La jeune, très jolie et très vierge Marie, elle, n'était pas promise à ce destin infamant. Mais elle y a été obligée ! Humiliée, battue, violée...AVANT de devenir « catin », par la force des choses. Victime d'un riche prétendant (avocat !) malhonnête et cupide, sa vie a basculé la veille de ses noces, car les complices de son promis l'ont accusée de prostitution, et elle a été conduite par la force des choses en prison, où, toujours par la force des choses, elle a été violée. Et puis jugée, flagellée, bannie de sa ville, Constance, obligée de se prostituer puisqu'elle n'avait plus le droit de vivre comme une femme honnête. Mais immense est la force de son caractère, immense est son désir de vengeance ! Recueillie par une autre prostituée itinérante, elle s'en ira de ville en ville à la recherche d'hommes qui pourront au fil des années lui procurer un petit pactole dans le but de faire assassiner ses tourmenteurs. Les rencontres diverses, heureuses ou malheureuses, émailleront sa vie et la redirigeront tout doucement vers Constance et son destin.
En toile de fond :
- la chrétienté, incontournable, avec le concile de Constance, les trois papes, Jan Hus ...mais aussi une foule de moines dépravés qui ne pensent qu'à ce qu'ils ont entre les jambes
- Les batailles pour la conquête de territoires dans ce saint empire romain de la nation germanique, donc des soldats et des mercenaires qui ne pensent qu'à ce qu'ils ont entre les jambes
- le statut des femmes, qui n'ont rien à dire, qui doivent se comporter de façon vertueuse sous peine d'être flagellées, ne pas sortir seules en ville, et obéir à leur père, seigneur et maitre ; et le statut de ces femmes qui justement ne se comportent pas de façon vertueuse, qui ouvrent les jambes pour ne pas mourir de faim, obligées de supporter l'hygiène déplorable de la plupart de ces hommes du 15e siècle
Des bords du Rhin à la Forêt-Noire, des maisons bourgeoises aux châteaux-forts en passant par les cabanes pour les porcs,
Iny Lorentz nous promène dans cette Allemagne en devenir, ballottée par les rivalités de toutes sortes, entre personnes de toutes conditions, avec toujours, comme trait d'union, la « catin ».

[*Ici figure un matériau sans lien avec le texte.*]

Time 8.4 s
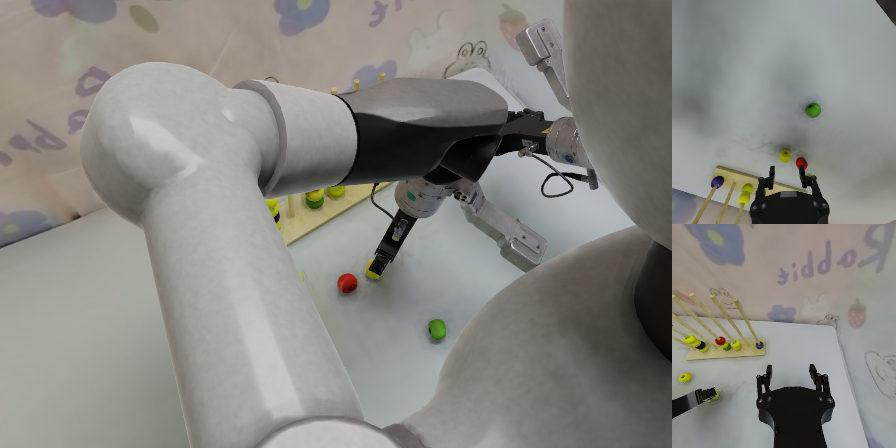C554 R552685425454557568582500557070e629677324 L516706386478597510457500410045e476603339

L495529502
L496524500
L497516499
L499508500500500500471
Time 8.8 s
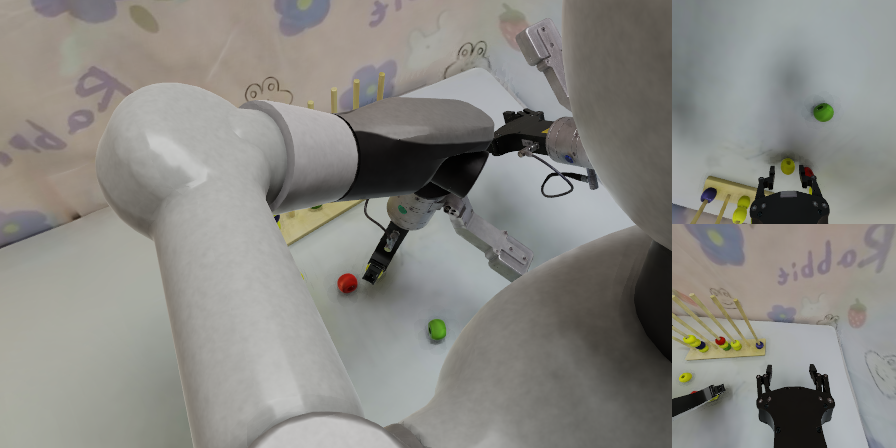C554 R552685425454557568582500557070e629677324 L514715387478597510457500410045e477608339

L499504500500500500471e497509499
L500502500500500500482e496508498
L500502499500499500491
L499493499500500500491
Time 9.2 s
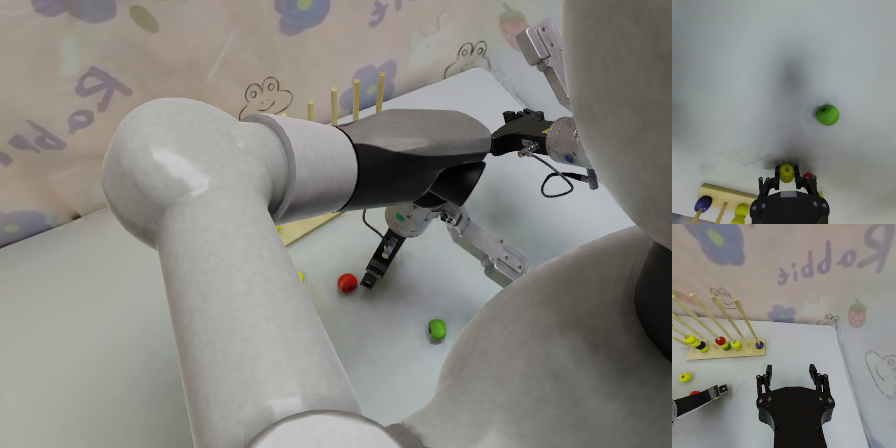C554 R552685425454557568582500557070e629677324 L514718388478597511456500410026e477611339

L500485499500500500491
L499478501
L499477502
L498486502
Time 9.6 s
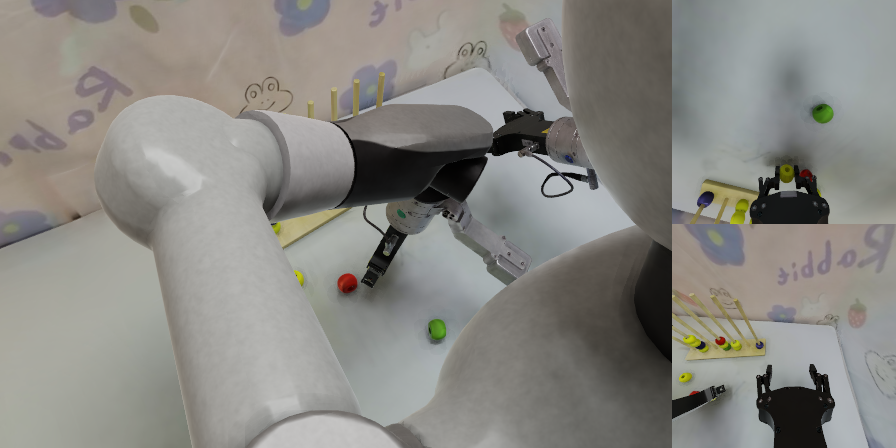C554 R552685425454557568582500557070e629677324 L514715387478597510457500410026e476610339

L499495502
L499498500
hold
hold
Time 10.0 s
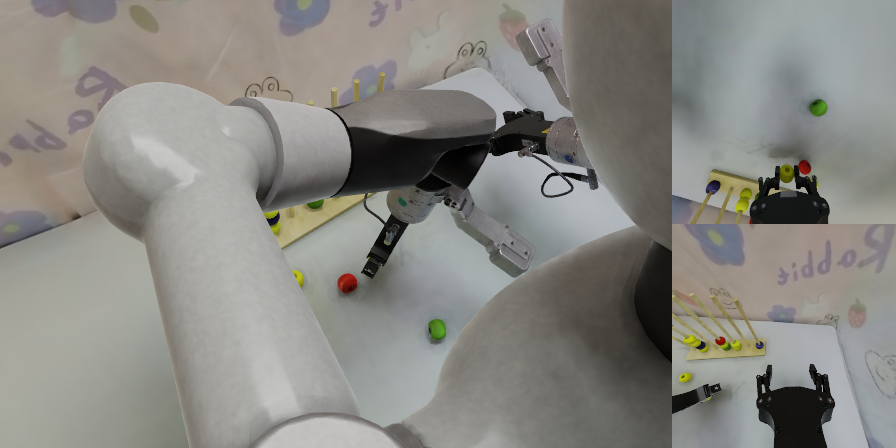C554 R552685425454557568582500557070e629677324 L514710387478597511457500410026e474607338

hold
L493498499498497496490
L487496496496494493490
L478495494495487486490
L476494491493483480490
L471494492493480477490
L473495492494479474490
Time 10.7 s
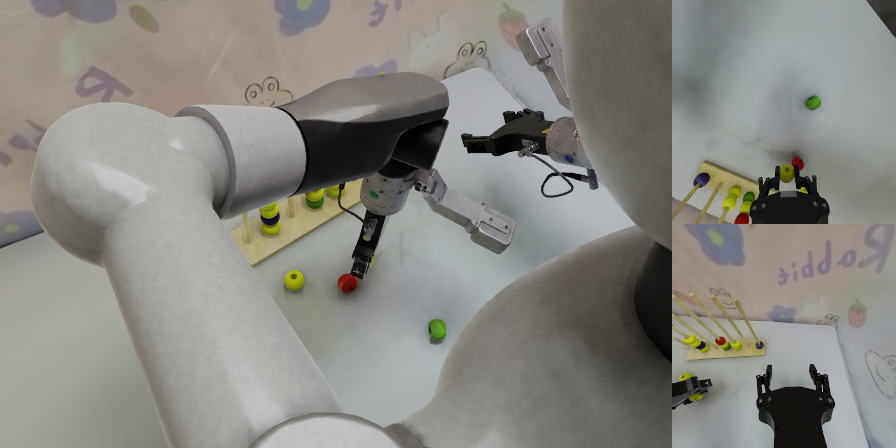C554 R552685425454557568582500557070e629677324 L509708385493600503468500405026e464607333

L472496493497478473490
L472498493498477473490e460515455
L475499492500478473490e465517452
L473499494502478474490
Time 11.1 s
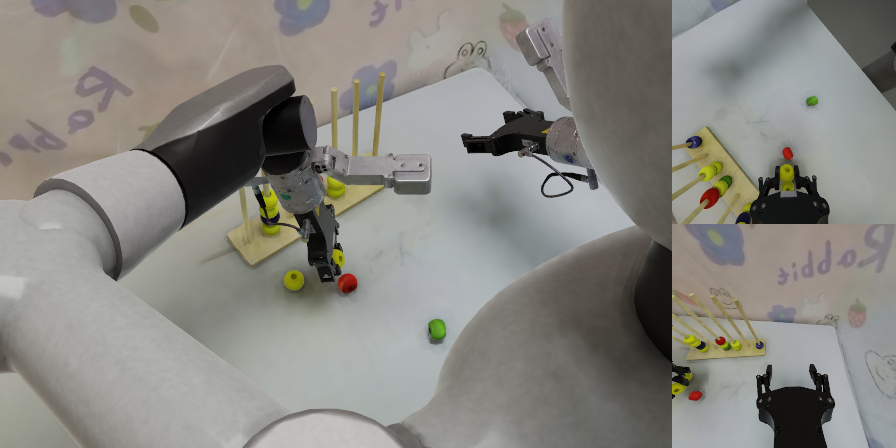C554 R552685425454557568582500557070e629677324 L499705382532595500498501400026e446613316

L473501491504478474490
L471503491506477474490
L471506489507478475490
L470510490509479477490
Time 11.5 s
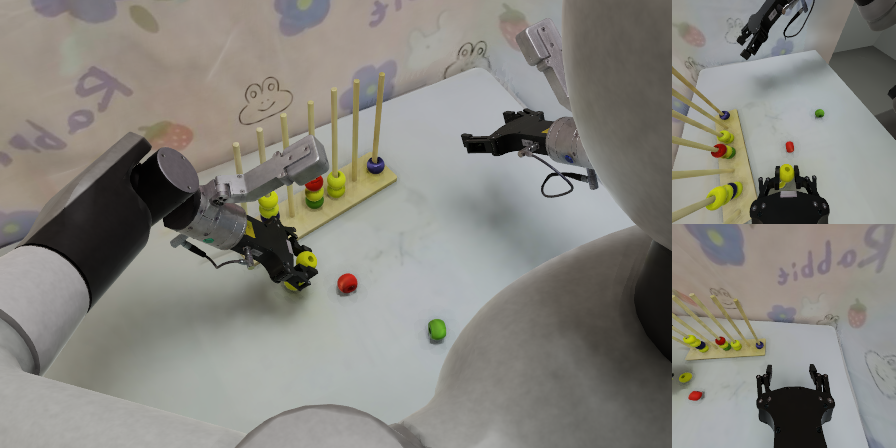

Dégoûtée par le viol collectif du 1er chapitre, j'ai quand même suivi les aventures de Marie et me suis, non pas passionnée pour son sort, mais intéressée par le sort de ces femmes rejetées officiellement mais dont tout homme de l'époque ne peut se passer officieusement.
La psychologie n'est pas très fouillée, et le récit parfois tourne en rond, mais il nous renseigne assez bien sur la vie de ces gens si lointains de nous et pourtant si proches à bien des égards...
Il y a une suite à ce premier volume, je compte sur les babéliotes pour la présenter, parce que moi, je m'arrête là.